At step 408, the ESA controller 102 utilizes additional information from the powertrain controller 104 such as the state of charge of the storage device 110. For a speed reducing event, the ESA controller 102 evaluates the state of charge. If the state of charge is low (e.g., below a calibration threshold), the flow 400 proceeds to step 410. At step 410, operation of the electric compressor 108 is prevented because of the insufficient power in the storage device 110. However, if the state of charge is high, the flow 400 proceeds to step 412 to engage the electric compressor 108. At step 412, the electric compressor runs off the storage device 110 and, in turn, provides additional power to the engine 112 as the vehicle 10 rides up the slope 14.
Referring again to step 408, for a speed increasing event, the ESA controller 102 also evaluates the state of charge. If the state of charge is high (e.g., above a calibration threshold), the flow 400 proceeds to step 414 when operation of the electric turbine 106 is prevented because of the storage device 110 is about full. Thus, the engine 112 may run efficiently. However, if the state of charge is low, the flow 400 proceeds to step 416 to engage the electric turbine 106 and, in turn, provide electricity for storage to the storage device 110 as the vehicle 10, for example, glides down a slope.

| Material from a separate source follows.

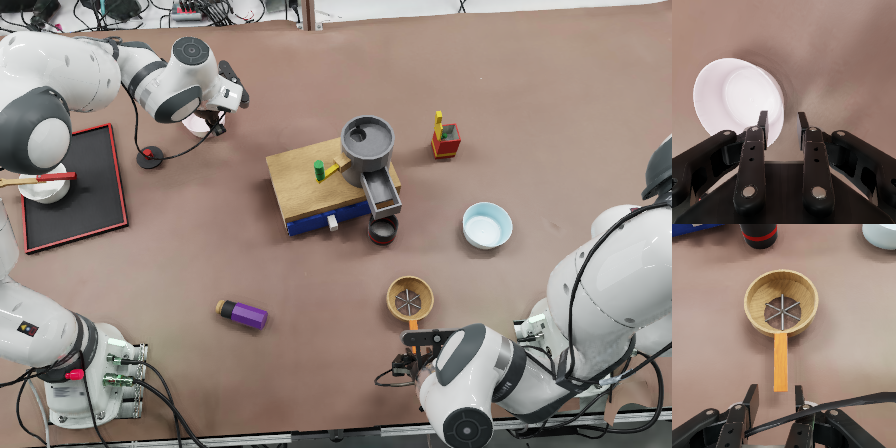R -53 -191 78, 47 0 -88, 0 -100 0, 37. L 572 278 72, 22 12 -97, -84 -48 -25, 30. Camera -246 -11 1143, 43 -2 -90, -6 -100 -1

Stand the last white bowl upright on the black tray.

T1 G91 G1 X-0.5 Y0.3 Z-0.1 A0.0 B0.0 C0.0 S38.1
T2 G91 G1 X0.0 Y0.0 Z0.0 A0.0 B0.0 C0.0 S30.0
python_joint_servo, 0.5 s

Additionally, the ESA controller 102 and/or powertrain controller 104 can execute engine tuning. For example, during downhill coasting, fuel can be cut off or during breaking, regenerative devices can be used to charge the storage device 110. The ESA controller 102 may collect data from the ADASIS module 114 or other sources to further identify upcoming events. For example, the ESA controller 102 may evaluate traffic data such as oncoming congestion that will create an event, traffic signals, particular vehicles on the same pathway that may be travelling at a slower speed or making frequent stops such as a school bus and the like. Although the ESA controller 102 has been depicted as associated with the vehicle 10, the ESA controller 102 may be remotely located and communicate with the vehicle 10 via other means such as a cellular network. In this case, a single ESA controller 102 may track and modify operation of a fleet of vehicles. Further, the ESA controller 102 may maintain fuel data. As various opportunities for refuel become apparent or if the remaining travel distance falls below a threshold, the ESA controller 102 may switch to operating the engine in a maximum fuel efficiency mode to help prevent running out of fuel.

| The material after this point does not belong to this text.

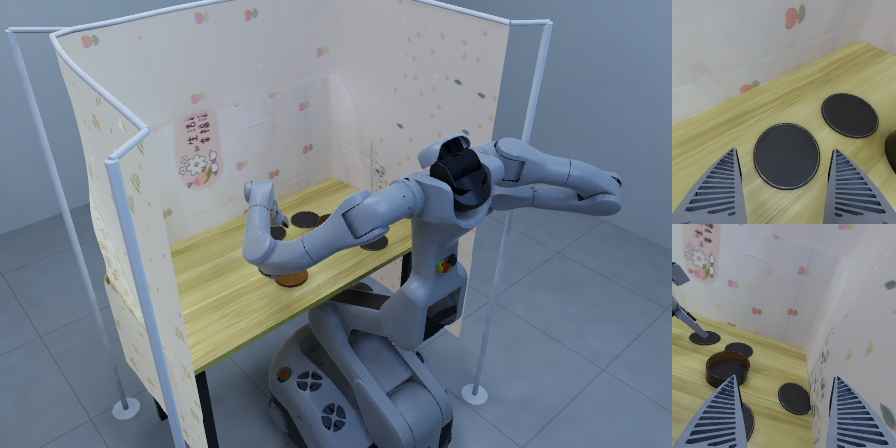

As can be seen, the system 100 creates independence between generation (e.g., the electric turbine 106) and turbo boosting by the electric compressor 108. As such, the system 100 prepares for future engine loads and charging opportunities to efficiently and smoothly operate the engine 112. This increased fuel economy and performance of smartly managing the peak load situations allows optimally sizing the engine relative to the steady state loading expectations. As a result, smaller, less expensive combustion engines can be used with a corresponding green effect of reduced emissions.

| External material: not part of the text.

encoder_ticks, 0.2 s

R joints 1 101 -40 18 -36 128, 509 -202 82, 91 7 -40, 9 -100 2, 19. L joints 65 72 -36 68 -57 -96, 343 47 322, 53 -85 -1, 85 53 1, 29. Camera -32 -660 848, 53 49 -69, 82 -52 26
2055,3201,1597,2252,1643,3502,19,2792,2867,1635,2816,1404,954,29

All patents, published patent applications and other references disclosed herein are hereby expressly incorporated in their entireties by reference.
As the above described, the present disclosure is not limited to the aforementioned exemplary embodiments and accompany drawings, since replacements, various modifications, and changes may be made without departing from the technical spirit of the present invention by those skilled in the art.